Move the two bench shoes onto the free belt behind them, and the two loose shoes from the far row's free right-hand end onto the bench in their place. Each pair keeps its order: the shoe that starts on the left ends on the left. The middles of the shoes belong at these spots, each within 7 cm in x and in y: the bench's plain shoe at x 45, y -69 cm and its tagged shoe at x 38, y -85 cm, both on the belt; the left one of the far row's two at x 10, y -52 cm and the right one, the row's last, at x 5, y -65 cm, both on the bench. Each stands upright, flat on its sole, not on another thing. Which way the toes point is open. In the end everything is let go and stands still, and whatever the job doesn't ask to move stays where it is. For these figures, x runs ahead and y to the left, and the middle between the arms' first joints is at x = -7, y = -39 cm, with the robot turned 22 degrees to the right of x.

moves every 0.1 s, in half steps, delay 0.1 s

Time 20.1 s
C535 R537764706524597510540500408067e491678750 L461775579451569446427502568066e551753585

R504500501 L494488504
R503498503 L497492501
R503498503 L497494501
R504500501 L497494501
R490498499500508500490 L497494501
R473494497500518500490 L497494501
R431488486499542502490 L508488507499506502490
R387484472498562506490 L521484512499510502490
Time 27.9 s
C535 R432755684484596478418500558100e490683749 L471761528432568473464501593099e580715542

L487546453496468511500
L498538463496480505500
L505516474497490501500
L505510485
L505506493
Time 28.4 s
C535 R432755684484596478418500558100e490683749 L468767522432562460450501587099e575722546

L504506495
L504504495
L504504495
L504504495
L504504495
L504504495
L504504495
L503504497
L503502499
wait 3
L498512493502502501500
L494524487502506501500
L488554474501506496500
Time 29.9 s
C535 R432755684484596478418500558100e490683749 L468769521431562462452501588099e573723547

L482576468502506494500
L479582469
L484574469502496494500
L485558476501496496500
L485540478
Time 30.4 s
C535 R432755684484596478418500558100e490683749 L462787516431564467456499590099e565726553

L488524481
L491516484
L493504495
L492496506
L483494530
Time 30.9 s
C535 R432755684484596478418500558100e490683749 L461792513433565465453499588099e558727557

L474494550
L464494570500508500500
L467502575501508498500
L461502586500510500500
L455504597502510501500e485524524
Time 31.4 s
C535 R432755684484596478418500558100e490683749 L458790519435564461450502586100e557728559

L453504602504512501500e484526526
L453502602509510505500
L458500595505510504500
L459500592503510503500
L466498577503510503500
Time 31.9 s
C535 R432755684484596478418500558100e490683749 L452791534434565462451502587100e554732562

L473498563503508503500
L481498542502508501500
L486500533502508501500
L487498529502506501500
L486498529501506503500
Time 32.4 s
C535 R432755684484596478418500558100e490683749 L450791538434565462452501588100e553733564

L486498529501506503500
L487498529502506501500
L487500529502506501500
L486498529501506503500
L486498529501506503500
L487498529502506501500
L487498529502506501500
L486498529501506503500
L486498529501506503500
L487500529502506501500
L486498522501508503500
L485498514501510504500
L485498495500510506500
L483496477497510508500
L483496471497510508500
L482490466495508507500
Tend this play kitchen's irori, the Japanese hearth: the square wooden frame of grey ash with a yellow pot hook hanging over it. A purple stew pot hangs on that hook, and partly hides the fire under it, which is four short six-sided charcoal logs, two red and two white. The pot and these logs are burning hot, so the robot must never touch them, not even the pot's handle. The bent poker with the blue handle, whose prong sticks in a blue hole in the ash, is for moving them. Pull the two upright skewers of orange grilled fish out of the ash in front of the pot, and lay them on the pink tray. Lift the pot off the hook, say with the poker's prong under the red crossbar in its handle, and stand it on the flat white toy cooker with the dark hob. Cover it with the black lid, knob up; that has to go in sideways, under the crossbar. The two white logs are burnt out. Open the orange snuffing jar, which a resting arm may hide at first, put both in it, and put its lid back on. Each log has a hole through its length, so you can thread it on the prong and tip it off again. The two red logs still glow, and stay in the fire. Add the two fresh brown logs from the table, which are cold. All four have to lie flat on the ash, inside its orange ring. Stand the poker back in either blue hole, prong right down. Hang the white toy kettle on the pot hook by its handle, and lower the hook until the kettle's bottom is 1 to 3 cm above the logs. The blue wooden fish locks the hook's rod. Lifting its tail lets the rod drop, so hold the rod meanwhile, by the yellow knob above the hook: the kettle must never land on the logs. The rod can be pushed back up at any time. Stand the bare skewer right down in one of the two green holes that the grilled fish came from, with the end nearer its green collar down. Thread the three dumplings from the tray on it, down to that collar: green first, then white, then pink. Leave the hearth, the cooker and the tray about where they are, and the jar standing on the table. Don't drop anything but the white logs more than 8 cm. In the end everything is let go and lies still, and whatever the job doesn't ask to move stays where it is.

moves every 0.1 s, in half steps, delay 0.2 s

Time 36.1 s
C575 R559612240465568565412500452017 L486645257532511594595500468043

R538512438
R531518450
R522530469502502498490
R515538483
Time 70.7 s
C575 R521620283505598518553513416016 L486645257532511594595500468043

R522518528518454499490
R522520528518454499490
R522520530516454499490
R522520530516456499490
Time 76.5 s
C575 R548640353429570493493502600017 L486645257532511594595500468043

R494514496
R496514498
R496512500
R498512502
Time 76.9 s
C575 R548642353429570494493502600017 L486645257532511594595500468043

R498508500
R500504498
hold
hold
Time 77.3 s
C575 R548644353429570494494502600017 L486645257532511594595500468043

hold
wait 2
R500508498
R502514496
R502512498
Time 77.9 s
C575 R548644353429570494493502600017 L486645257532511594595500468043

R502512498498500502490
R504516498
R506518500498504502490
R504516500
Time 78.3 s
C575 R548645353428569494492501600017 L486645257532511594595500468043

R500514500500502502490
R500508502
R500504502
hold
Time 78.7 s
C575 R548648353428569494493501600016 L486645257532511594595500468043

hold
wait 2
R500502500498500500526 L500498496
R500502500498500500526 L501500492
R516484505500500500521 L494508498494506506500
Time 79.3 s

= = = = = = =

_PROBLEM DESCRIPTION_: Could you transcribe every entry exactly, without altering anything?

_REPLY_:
Move the two bench shoes onto the free belt behind them, and the two loose shoes from the far row's free right-hand end onto the bench in their place. Each pair keeps its order: the shoe that starts on the left ends on the left. The middles of the shoes belong at these spots, each within 7 cm in x and in y: the bench's plain shoe at x 45, y -69 cm and its tagged shoe at x 38, y -85 cm, both on the belt; the left one of the far row's two at x 10, y -52 cm and the right one, the row's last, at x 5, y -65 cm, both on the bench. Each stands upright, flat on its sole, not on another thing. Which way the toes point is open. In the end everything is let go and stands still, and whatever the job doesn't ask to move stays where it is. For these figures, x runs ahead and y to the left, and the middle between the arms' first joints is at x = -7, y = -39 cm, with the robot turned 22 degrees to the right of x.

moves every 0.1 s, in half steps, delay 0.1 s

Time 20.1 s
C535 R537764706524597510540500408067e491678750 L461775579451569446427502568066e551753585

R504500501 L494488504
R503498503 L497492501
R503498503 L497494501
R504500501 L497494501
R490498499500508500490 L497494501
R473494497500518500490 L497494501
R431488486499542502490 L508488507499506502490
R387484472498562506490 L521484512499510502490
Time 27.9 s
C535 R432755684484596478418500558100e490683749 L471761528432568473464501593099e580715542

L487546453496468511500
L498538463496480505500
L505516474497490501500
L505510485
L505506493
Time 28.4 s
C535 R432755684484596478418500558100e490683749 L468767522432562460450501587099e575722546

L504506495
L504504495
L504504495
L504504495
L504504495
L504504495
L504504495
L503504497
L503502499
wait 3
L498512493502502501500
L494524487502506501500
L488554474501506496500
Time 29.9 s
C535 R432755684484596478418500558100e490683749 L468769521431562462452501588099e573723547

L482576468502506494500
L479582469
L484574469502496494500
L485558476501496496500
L485540478
Time 30.4 s
C535 R432755684484596478418500558100e490683749 L462787516431564467456499590099e565726553

L488524481
L491516484
L493504495
L492496506
L483494530
Time 30.9 s
C535 R432755684484596478418500558100e490683749 L461792513433565465453499588099e558727557

L474494550
L464494570500508500500
L467502575501508498500
L461502586500510500500
L455504597502510501500e485524524
Time 31.4 s
C535 R432755684484596478418500558100e490683749 L458790519435564461450502586100e557728559

L453504602504512501500e484526526
L453502602509510505500
L458500595505510504500
L459500592503510503500
L466498577503510503500
Time 31.9 s
C535 R432755684484596478418500558100e490683749 L452791534434565462451502587100e554732562

L473498563503508503500
L481498542502508501500
L486500533502508501500
L487498529502506501500
L486498529501506503500
Time 32.4 s
C535 R432755684484596478418500558100e490683749 L450791538434565462452501588100e553733564

L486498529501506503500
L487498529502506501500
L487500529502506501500
L486498529501506503500
L486498529501506503500
L487498529502506501500
L487498529502506501500
L486498529501506503500
L486498529501506503500
L487500529502506501500
L486498522501508503500
L485498514501510504500
L485498495500510506500
L483496477497510508500
L483496471497510508500
L482490466495508507500
Tend this play kitchen's irori, the Japanese hearth: the square wooden frame of grey ash with a yellow pot hook hanging over it. A purple stew pot hangs on that hook, and partly hides the fire under it, which is four short six-sided charcoal logs, two red and two white. The pot and these logs are burning hot, so the robot must never touch them, not even the pot's handle. The bent poker with the blue handle, whose prong sticks in a blue hole in the ash, is for moving them. Pull the two upright skewers of orange grilled fish out of the ash in front of the pot, and lay them on the pink tray. Lift the pot off the hook, say with the poker's prong under the red crossbar in its handle, and stand it on the flat white toy cooker with the dark hob. Cover it with the black lid, knob up; that has to go in sideways, under the crossbar. The two white logs are burnt out. Open the orange snuffing jar, which a resting arm may hide at first, put both in it, and put its lid back on. Each log has a hole through its length, so you can thread it on the prong and tip it off again. The two red logs still glow, and stay in the fire. Add the two fresh brown logs from the table, which are cold. All four have to lie flat on the ash, inside its orange ring. Stand the poker back in either blue hole, prong right down. Hang the white toy kettle on the pot hook by its handle, and lower the hook until the kettle's bottom is 1 to 3 cm above the logs. The blue wooden fish locks the hook's rod. Lifting its tail lets the rod drop, so hold the rod meanwhile, by the yellow knob above the hook: the kettle must never land on the logs. The rod can be pushed back up at any time. Stand the bare skewer right down in one of the two green holes that the grilled fish came from, with the end nearer its green collar down. Thread the three dumplings from the tray on it, down to that collar: green first, then white, then pink. Leave the hearth, the cooker and the tray about where they are, and the jar standing on the table. Don't drop anything but the white logs more than 8 cm. In the end everything is let go and lies still, and whatever the job doesn't ask to move stays where it is.

moves every 0.1 s, in half steps, delay 0.2 s

Time 36.1 s
C575 R559612240465568565412500452017 L486645257532511594595500468043

R538512438
R531518450
R522530469502502498490
R515538483
Time 70.7 s
C575 R521620283505598518553513416016 L486645257532511594595500468043

R522518528518454499490
R522520528518454499490
R522520530516454499490
R522520530516456499490
Time 76.5 s
C575 R548640353429570493493502600017 L486645257532511594595500468043

R494514496
R496514498
R496512500
R498512502
Time 76.9 s
C575 R548642353429570494493502600017 L486645257532511594595500468043

R498508500
R500504498
hold
hold
Time 77.3 s
C575 R548644353429570494494502600017 L486645257532511594595500468043

hold
wait 2
R500508498
R502514496
R502512498
Time 77.9 s
C575 R548644353429570494493502600017 L486645257532511594595500468043

R502512498498500502490
R504516498
R506518500498504502490
R504516500
Time 78.3 s
C575 R548645353428569494492501600017 L486645257532511594595500468043

R500514500500502502490
R500508502
R500504502
hold
Time 78.7 s
C575 R548648353428569494493501600016 L486645257532511594595500468043

hold
wait 2
R500502500498500500526 L500498496
R500502500498500500526 L501500492
R516484505500500500521 L494508498494506506500
Time 79.3 s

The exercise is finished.